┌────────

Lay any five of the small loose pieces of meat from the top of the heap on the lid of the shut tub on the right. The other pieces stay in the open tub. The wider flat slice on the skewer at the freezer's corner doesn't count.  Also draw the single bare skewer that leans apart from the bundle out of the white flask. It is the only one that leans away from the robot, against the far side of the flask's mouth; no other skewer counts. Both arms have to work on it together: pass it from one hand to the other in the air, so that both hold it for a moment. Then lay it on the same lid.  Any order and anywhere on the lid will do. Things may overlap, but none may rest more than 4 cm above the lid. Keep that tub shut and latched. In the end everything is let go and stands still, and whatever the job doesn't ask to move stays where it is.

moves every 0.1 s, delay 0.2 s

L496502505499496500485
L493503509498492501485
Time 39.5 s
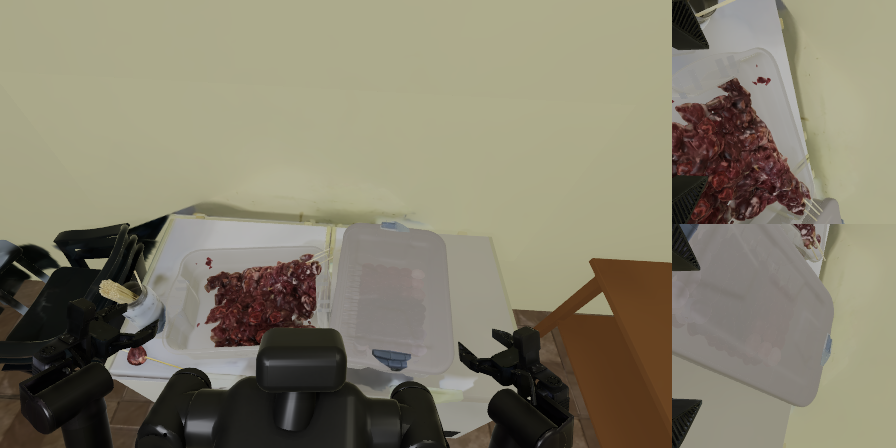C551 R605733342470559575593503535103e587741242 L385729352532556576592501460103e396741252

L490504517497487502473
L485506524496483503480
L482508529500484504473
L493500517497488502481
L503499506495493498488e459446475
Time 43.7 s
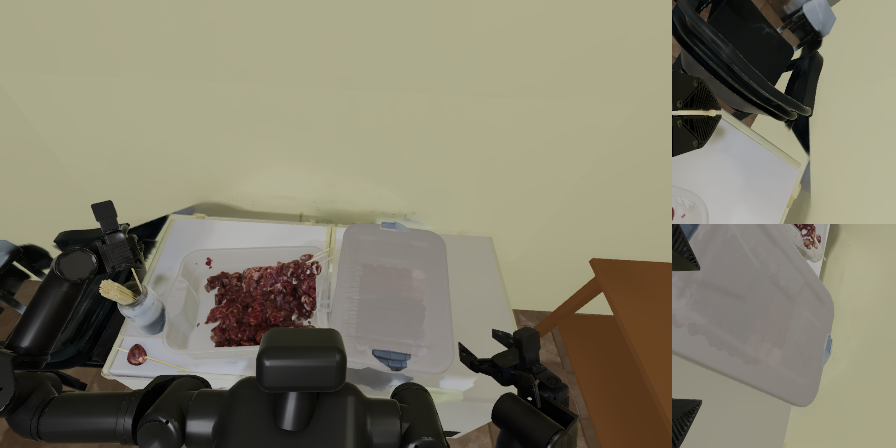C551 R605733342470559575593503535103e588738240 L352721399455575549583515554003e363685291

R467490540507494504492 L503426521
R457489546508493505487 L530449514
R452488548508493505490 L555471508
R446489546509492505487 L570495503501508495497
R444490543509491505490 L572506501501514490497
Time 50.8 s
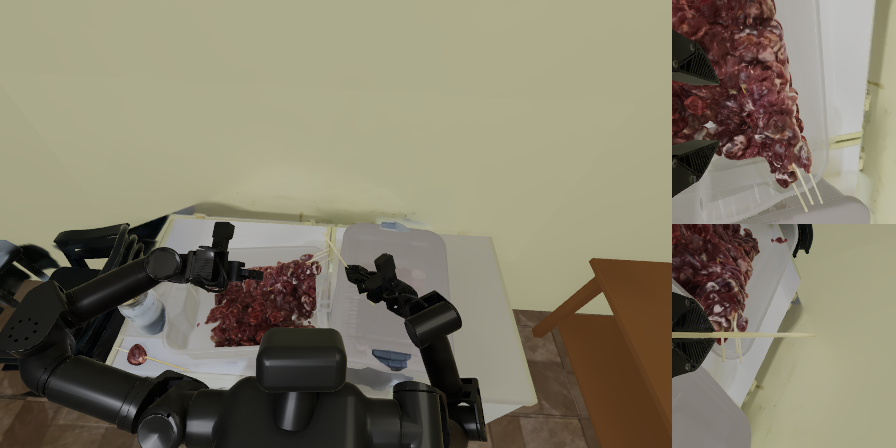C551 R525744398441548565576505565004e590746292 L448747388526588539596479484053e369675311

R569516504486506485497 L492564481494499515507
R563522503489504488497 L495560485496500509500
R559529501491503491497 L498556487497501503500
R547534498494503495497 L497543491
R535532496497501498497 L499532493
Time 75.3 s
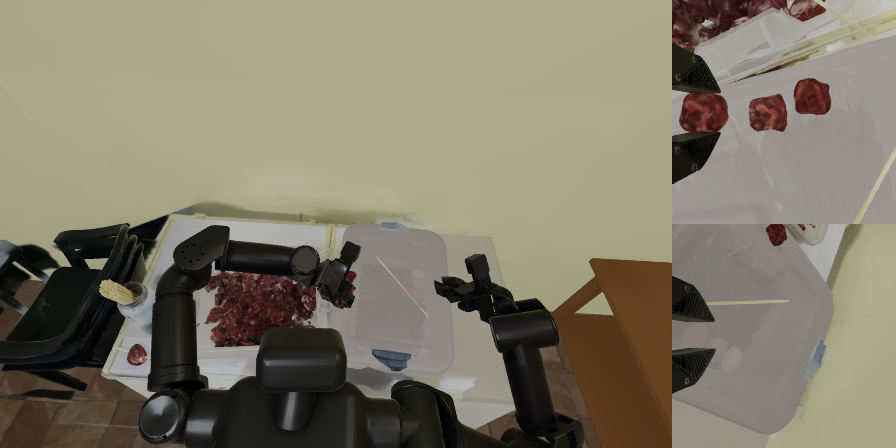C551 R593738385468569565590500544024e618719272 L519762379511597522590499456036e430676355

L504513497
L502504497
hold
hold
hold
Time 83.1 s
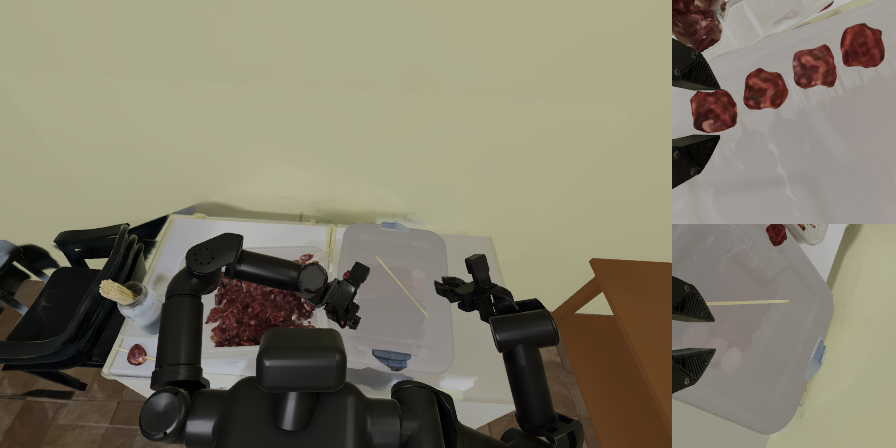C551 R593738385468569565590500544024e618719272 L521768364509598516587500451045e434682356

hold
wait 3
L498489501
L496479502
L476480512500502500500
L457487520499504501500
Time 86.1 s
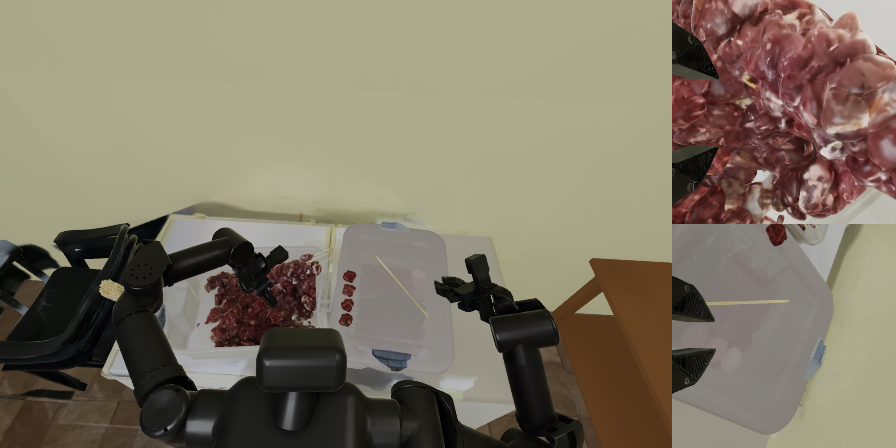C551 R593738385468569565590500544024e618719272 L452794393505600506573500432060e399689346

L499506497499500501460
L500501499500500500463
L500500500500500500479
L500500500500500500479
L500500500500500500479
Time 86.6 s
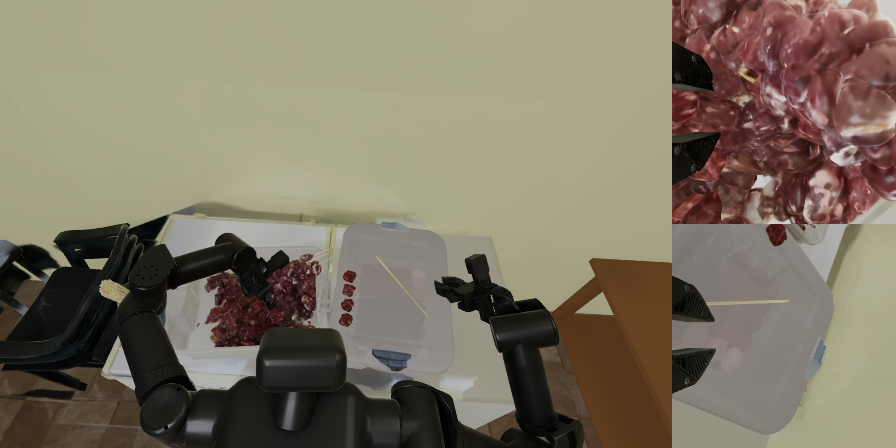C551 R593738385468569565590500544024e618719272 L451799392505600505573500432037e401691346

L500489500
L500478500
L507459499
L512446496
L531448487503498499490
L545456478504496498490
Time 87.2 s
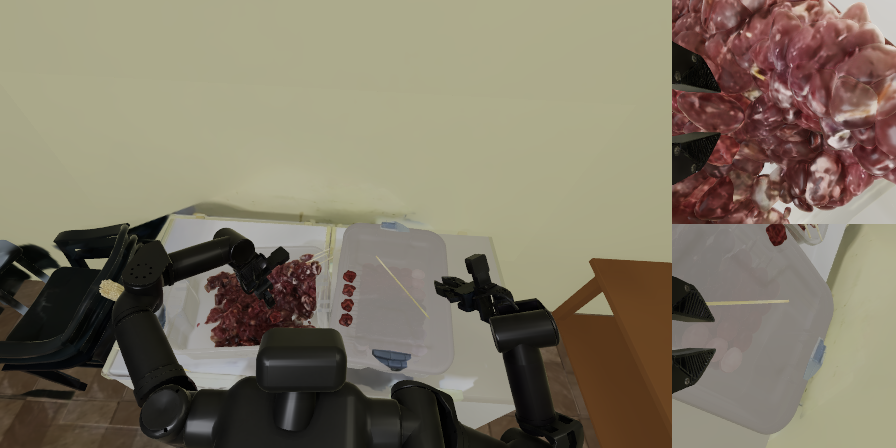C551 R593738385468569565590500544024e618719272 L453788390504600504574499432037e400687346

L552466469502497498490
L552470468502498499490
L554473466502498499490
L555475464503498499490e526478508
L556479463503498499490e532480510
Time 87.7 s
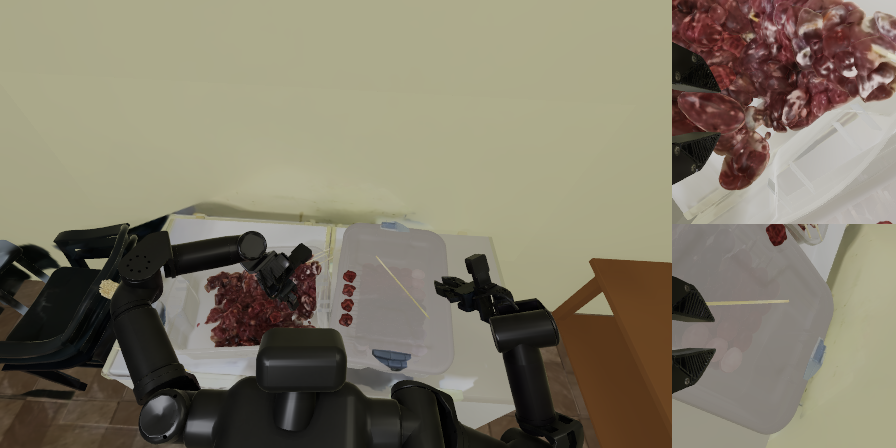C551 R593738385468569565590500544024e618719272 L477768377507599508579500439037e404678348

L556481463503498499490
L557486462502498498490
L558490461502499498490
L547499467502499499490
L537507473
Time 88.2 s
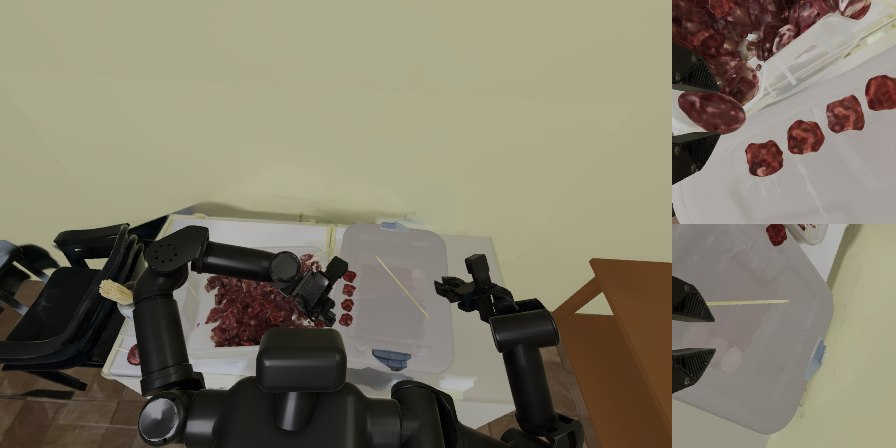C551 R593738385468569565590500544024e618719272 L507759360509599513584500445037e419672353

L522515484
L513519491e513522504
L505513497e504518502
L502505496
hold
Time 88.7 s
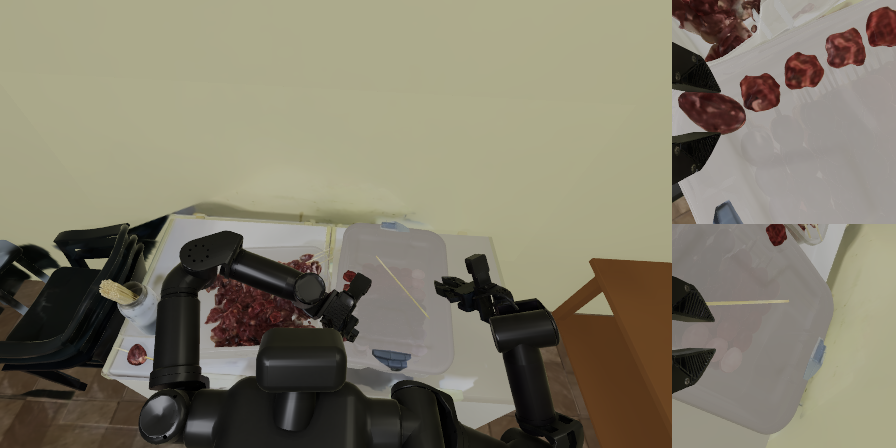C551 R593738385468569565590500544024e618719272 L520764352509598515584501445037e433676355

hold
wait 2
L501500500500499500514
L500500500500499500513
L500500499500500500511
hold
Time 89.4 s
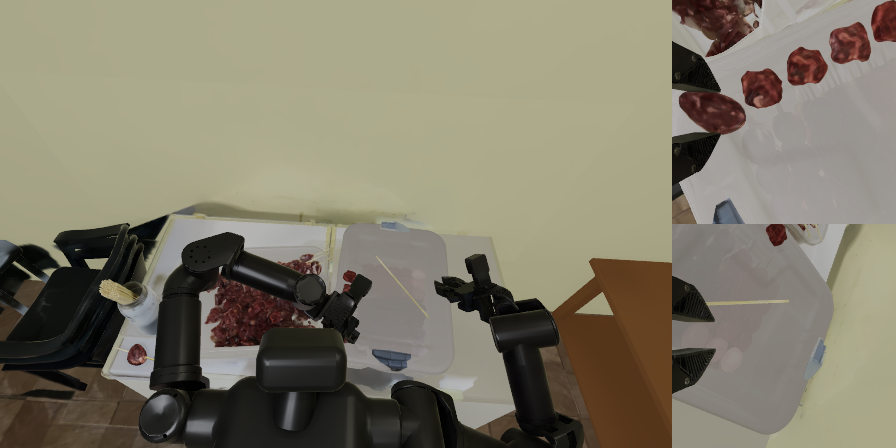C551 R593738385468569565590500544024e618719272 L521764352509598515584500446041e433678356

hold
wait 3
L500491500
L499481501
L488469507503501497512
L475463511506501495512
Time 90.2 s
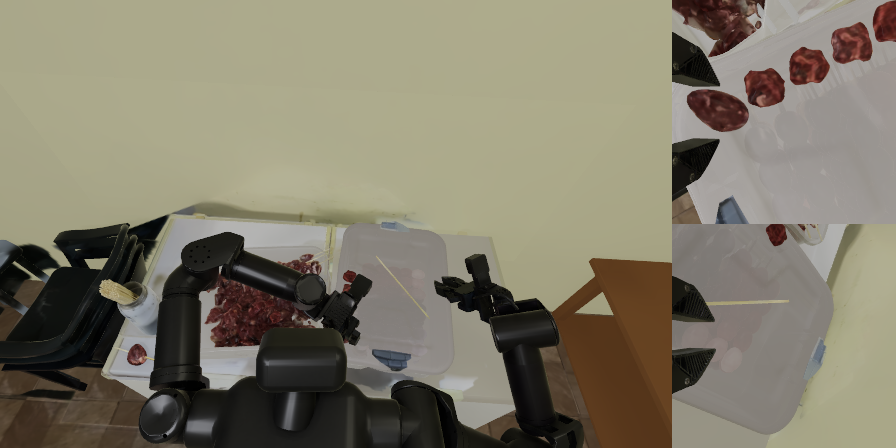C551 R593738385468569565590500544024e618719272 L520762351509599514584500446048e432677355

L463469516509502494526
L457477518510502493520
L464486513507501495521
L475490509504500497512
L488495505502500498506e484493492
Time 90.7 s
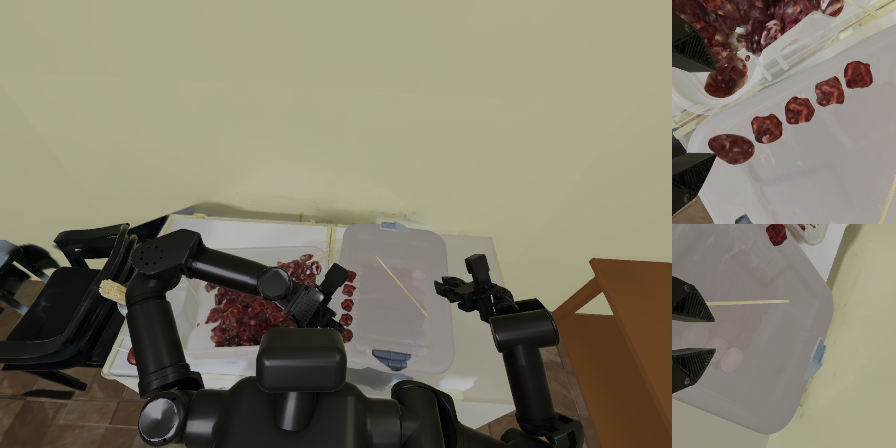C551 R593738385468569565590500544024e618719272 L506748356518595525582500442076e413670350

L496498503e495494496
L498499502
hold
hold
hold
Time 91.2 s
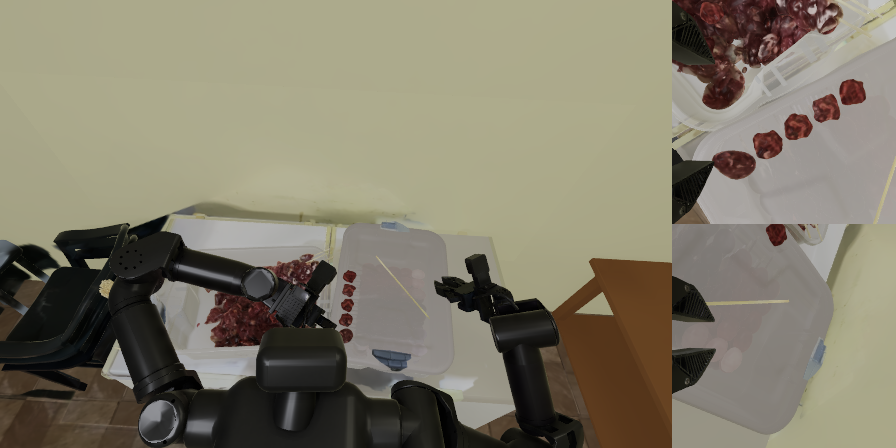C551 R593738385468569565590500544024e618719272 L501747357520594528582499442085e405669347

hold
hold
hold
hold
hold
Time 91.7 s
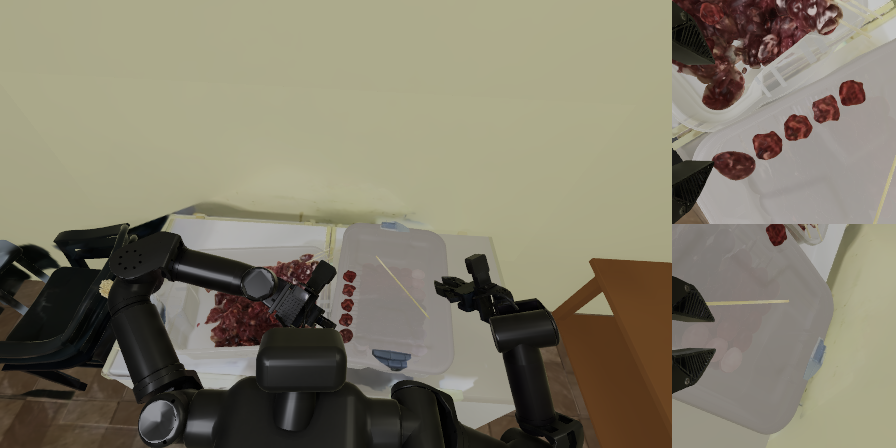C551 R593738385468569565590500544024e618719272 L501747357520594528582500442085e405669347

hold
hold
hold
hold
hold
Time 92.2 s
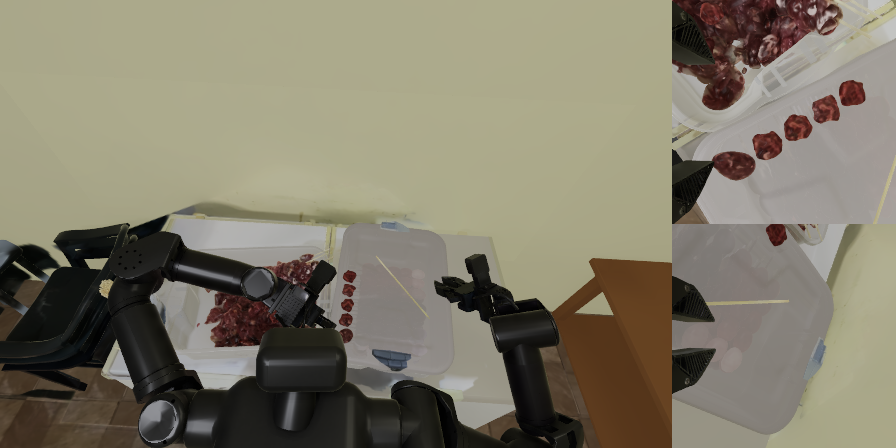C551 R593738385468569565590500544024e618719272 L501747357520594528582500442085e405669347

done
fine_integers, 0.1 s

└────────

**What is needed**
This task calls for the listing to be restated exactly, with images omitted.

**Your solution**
Lay any five of the small loose pieces of meat from the top of the heap on the lid of the shut tub on the right. The other pieces stay in the open tub. The wider flat slice on the skewer at the freezer's corner doesn't count.  Also draw the single bare skewer that leans apart from the bundle out of the white flask. It is the only one that leans away from the robot, against the far side of the flask's mouth; no other skewer counts. Both arms have to work on it together: pass it from one hand to the other in the air, so that both hold it for a moment. Then lay it on the same lid.  Any order and anywhere on the lid will do. Things may overlap, but none may rest more than 4 cm above the lid. Keep that tub shut and latched. In the end everything is let go and stands still, and whatever the job doesn't ask to move stays where it is.

moves every 0.1 s, delay 0.2 s

L496502505499496500485
L493503509498492501485
Time 39.5 s
C551 R605733342470559575593503535103e587741242 L385729352532556576592501460103e396741252

L490504517497487502473
L485506524496483503480
L482508529500484504473
L493500517497488502481
L503499506495493498488e459446475
Time 43.7 s
C551 R605733342470559575593503535103e588738240 L352721399455575549583515554003e363685291

R467490540507494504492 L503426521
R457489546508493505487 L530449514
R452488548508493505490 L555471508
R446489546509492505487 L570495503501508495497
R444490543509491505490 L572506501501514490497
Time 50.8 s
C551 R525744398441548565576505565004e590746292 L448747388526588539596479484053e369675311

R569516504486506485497 L492564481494499515507
R563522503489504488497 L495560485496500509500
R559529501491503491497 L498556487497501503500
R547534498494503495497 L497543491
R535532496497501498497 L499532493
Time 75.3 s
C551 R593738385468569565590500544024e618719272 L519762379511597522590499456036e430676355

L504513497
L502504497
hold
hold
hold
Time 83.1 s
C551 R593738385468569565590500544024e618719272 L521768364509598516587500451045e434682356

hold
wait 3
L498489501
L496479502
L476480512500502500500
L457487520499504501500
Time 86.1 s
C551 R593738385468569565590500544024e618719272 L452794393505600506573500432060e399689346

L499506497499500501460
L500501499500500500463
L500500500500500500479
L500500500500500500479
L500500500500500500479
Time 86.6 s
C551 R593738385468569565590500544024e618719272 L451799392505600505573500432037e401691346

L500489500
L500478500
L507459499
L512446496
L531448487503498499490
L545456478504496498490
Time 87.2 s
C551 R593738385468569565590500544024e618719272 L453788390504600504574499432037e400687346

L552466469502497498490
L552470468502498499490
L554473466502498499490
L555475464503498499490e526478508
L556479463503498499490e532480510
Time 87.7 s
C551 R593738385468569565590500544024e618719272 L477768377507599508579500439037e404678348

L556481463503498499490
L557486462502498498490
L558490461502499498490
L547499467502499499490
L537507473
Time 88.2 s
C551 R593738385468569565590500544024e618719272 L507759360509599513584500445037e419672353

L522515484
L513519491e513522504
L505513497e504518502
L502505496
hold
Time 88.7 s
C551 R593738385468569565590500544024e618719272 L520764352509598515584501445037e433676355

hold
wait 2
L501500500500499500514
L500500500500499500513
L500500499500500500511
hold
Time 89.4 s
C551 R593738385468569565590500544024e618719272 L521764352509598515584500446041e433678356

hold
wait 3
L500491500
L499481501
L488469507503501497512
L475463511506501495512
Time 90.2 s
C551 R593738385468569565590500544024e618719272 L520762351509599514584500446048e432677355

L463469516509502494526
L457477518510502493520
L464486513507501495521
L475490509504500497512
L488495505502500498506e484493492
Time 90.7 s
C551 R593738385468569565590500544024e618719272 L506748356518595525582500442076e413670350

L496498503e495494496
L498499502
hold
hold
hold
Time 91.2 s
C551 R593738385468569565590500544024e618719272 L501747357520594528582499442085e405669347

hold
hold
hold
hold
hold
Time 91.7 s
C551 R593738385468569565590500544024e618719272 L501747357520594528582500442085e405669347

hold
hold
hold
hold
hold
Time 92.2 s
C551 R593738385468569565590500544024e618719272 L501747357520594528582500442085e405669347

done
fine_integers, 0.1 s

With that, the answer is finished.